Annem"Günaydın çocuklar"
"Günaydınn." Herkes Sabah selamını verdikten sonra kahvaltı etmeye başladık. Biz kahvaltımızı ederken annem de bize nasihat veriyordu.
Annem" Bakın en baştan başlıyorsunuz bu yıla derslerinizi sağlam tutun en başından notlarınız güzel olacak beni üzmek yok." Annem söyleniyordu biz de anca kafa sallayıp onu dinliyor muş rolü yapıyorduk. Eğer yapmazsak, konu daha da çok uzuyordu. Kahvaltımı bitirdikten sonra masadan kalktım, banyoya gittim elimi ve ağzımı yıkadım. Yukarıya, odama çıktım. Şarzdan telefonumu çıkardım mi kişiler ben Cansu'yu aradım. Dördüncü çalmada açtı, hele şükür.
Cansu" Kız ballı çöreğim naber?"
" İyidir Can'ım senden?"
Cansu" Bendende öyle ne olsun evde oturuyorum."
"Hımm kız Cansu Can'ım sıkıldı kalkda mahallede iki tur atalım."
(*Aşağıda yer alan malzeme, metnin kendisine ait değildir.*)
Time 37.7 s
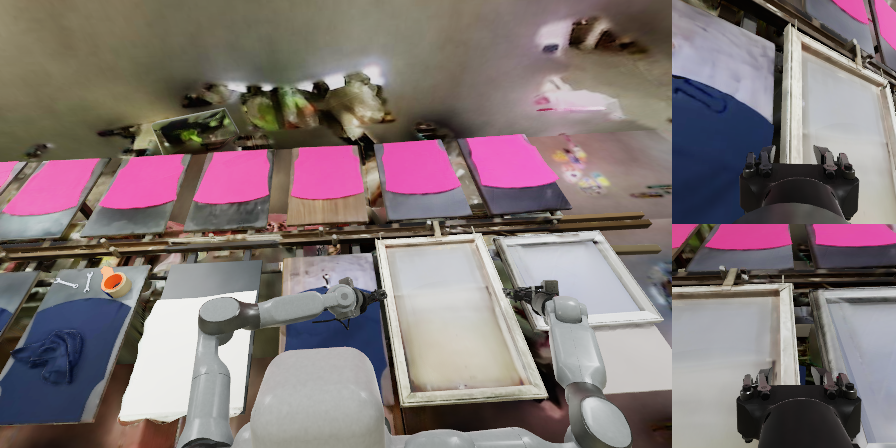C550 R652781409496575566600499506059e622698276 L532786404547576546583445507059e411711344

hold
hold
Cansu" Tamam Çeşmenin ora da buluşalım yarım saat sonra."
"Tamam By"
Cansu"By" dedikten sonra telefonları kapattık. Bizim meşhur bir yerimiz vardır çeşmenin orası. Böyle yeşilliklerle dolu bir yerde çok güzel bir küçücük Şelale yapmışlar. Şelalenin yanında da Çeşme var. Hazırlanmaya başladım. Siyah dar pantolon üzerine de uzun kollu beyaz bir tişört giyindim. Saçlarımı da her zamanki gibi açıktı. Cüzdanım aldım ve aşağıya indim.
"Anne, ben can suyla buluşmaya gidiyorum."diye bağırdım. Oda salonda çamaşır katlıyordu.
Annem"Tamam, geç kalma Cansu'ya da selam söyle."
" Tamam hadi ben kaçtım bye." Spor ayakkabılarımı giyindim ve sokağa çıktım. Çeşmenin oraya doğru yürüyorum karşı yoldan Cansu geliyor koşarak birbirimizi görünce çığlık attık ve sıkı sıkı sarıldık. Kolkola girdik girdik ve şelalenin oraya doğru yürüdük. Çimene uzandık.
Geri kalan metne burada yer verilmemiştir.